SELLERS’ OBLIGATIONS 
  
 Between the date of this agreement and the Date of Completion, VALFIN undertakes, for itself and on behalf of the other sellers, to allow the accountants appointed by QEP
to carry out a financial review of the financial situation of PRCI at 30 September 2004, available by 5 October 2004, and in this respect to have access to the financial information, the employees of PRCI and the working papers of the auditors in
relation to PRCI. 
  
 COMPLETION 
  
 Completion shall occur no later than 29 October 2004, or otherwise with a prior written
consent of the parties, when: 
  

	(a)	VALFIN shall hand over to QEP or its representative: 

  

	 	(i)	the share transfer forms for the Shares executed and signed by each shareholder and the tax forms no 2759; 

  

	 	(ii)	the share register of the Company and the shareholders’ accounts; 

  

	 	(iii)	the register of the minutes of the shareholders’ and board of directors’ meetings and the board attendance book of the Company and the register of the minutes of the
shareholders’ meetings of Cometel; 

  

 -4- 

	 	(iv)	the letters of resignation of all the directors of the Company other than those requested by QEP to continue, and resignation letters of the statutory auditors of the Company;

  

	 	(v)	a certified copy of the minutes of the board of directors’ meeting of the Company convening the shareholders of the Company in an ordinary shareholders’ meeting which is
to meet on the Date of Completion; 

  

	 	(vi)	a release of any and all charges over the Shares or any asset of the Company or Cometel; 

  

	 	(vii)	a release of any and all guarantees given by the Company or Cometel to any other person for the liabilities or performance of VALFIN or any company in the group of companies of
which VALFIN is a member; 

  

	 	(viii)	a non competition covenant signed by each shareholder, pursuant to the attached model (Schedule 2); 

  

	 	(ix)	a waiver, given by Mr Norbert Warrau, of his right to subscribe for shares on an increase in share capital of PRCI as provided by an amendment to his employment contract dated 2
January 2003, in a satisfactory form to QEP; 

  

	(b)	QEP shall pay that part of the price payable on Completion and shall hand over to VALFIN the escrow instruction letter, in accordance with the attached model (Schedule 3),
and 

  

	(c)	VALFIN will have complied with its obligations set out in the above paragraph “Sellers’ obligations”. The financial situation of PRCI on Completion will not be
materially and adversely different to the position disclosed by the June 2004 accounts. 

  
 If any obligation at Completion is not fulfilled VALFIN shall remain obliged to satisfy that obligation. 
  
 If the provisions of the c) above are not fully complied with, QEP shall not be obliged to complete the sale and purchase of the Shares and shall be entitled to elect (i)
to rescind this agreement, without liability on the part of QEP, the amount of €70,000 paid to Philippe Chavanne by QEP being released to QEP, or (ii) defer the Date of Completion, or (iii) to proceed to the acquisition of the Shares, without
prejudice to its rights under this agreement. 
  
 COSTS 

 
 Each party shall bear its own costs, fees and expenses in relation to its counsel or
advisers.
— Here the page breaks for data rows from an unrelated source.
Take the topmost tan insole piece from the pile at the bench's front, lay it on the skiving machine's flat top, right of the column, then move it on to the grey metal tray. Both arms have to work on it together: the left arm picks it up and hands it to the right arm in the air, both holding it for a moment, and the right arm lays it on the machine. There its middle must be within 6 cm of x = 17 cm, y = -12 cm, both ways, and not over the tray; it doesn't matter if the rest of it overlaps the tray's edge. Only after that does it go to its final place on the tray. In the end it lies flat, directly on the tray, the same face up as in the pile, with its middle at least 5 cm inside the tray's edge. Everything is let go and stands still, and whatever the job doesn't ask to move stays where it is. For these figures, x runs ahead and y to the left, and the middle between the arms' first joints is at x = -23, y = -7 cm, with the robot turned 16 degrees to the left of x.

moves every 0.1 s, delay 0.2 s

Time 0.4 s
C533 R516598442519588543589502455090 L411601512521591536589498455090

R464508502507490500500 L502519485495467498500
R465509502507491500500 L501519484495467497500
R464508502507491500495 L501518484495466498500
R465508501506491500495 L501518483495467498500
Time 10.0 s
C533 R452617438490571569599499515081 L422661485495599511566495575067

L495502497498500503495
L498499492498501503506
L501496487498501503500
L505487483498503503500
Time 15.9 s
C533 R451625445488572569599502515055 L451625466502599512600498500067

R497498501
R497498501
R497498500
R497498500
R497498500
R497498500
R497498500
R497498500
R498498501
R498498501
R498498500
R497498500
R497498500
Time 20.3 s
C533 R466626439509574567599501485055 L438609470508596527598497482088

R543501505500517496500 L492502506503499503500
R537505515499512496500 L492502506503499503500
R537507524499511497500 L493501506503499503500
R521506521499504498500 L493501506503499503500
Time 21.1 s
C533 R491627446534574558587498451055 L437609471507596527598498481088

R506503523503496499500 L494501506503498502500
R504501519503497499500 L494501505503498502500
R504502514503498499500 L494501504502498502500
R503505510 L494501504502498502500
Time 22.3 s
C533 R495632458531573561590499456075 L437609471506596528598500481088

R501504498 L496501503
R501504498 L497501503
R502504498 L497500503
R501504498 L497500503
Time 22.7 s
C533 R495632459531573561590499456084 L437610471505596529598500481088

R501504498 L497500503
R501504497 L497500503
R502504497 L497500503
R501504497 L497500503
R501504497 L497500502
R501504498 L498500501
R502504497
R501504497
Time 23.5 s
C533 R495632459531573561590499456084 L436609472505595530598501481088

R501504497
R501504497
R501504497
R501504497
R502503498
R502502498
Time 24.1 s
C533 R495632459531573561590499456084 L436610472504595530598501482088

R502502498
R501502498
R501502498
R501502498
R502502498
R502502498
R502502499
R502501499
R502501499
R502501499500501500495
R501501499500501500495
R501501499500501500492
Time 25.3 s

The registration fees shall be paid by QEP. 
  
 ELECTION OF
DOMICILE 
  
 For the execution of this agreement and what may arise
therefrom, the parties elect domicile at their respective addresses given above. 
  
 LANGUAGE AND APPLICABLE LAW 
  
 Given that there are two
agreements, one in the language of each of the parties, it is agreed that the document in French shall prevail in event of difficulty in its interpretation or implementation the parties declare that this Agreement is governed by and is to be
interpreted in accordance with French law and that only French courts applying French law shall be deemed competent in event of any litigation between them.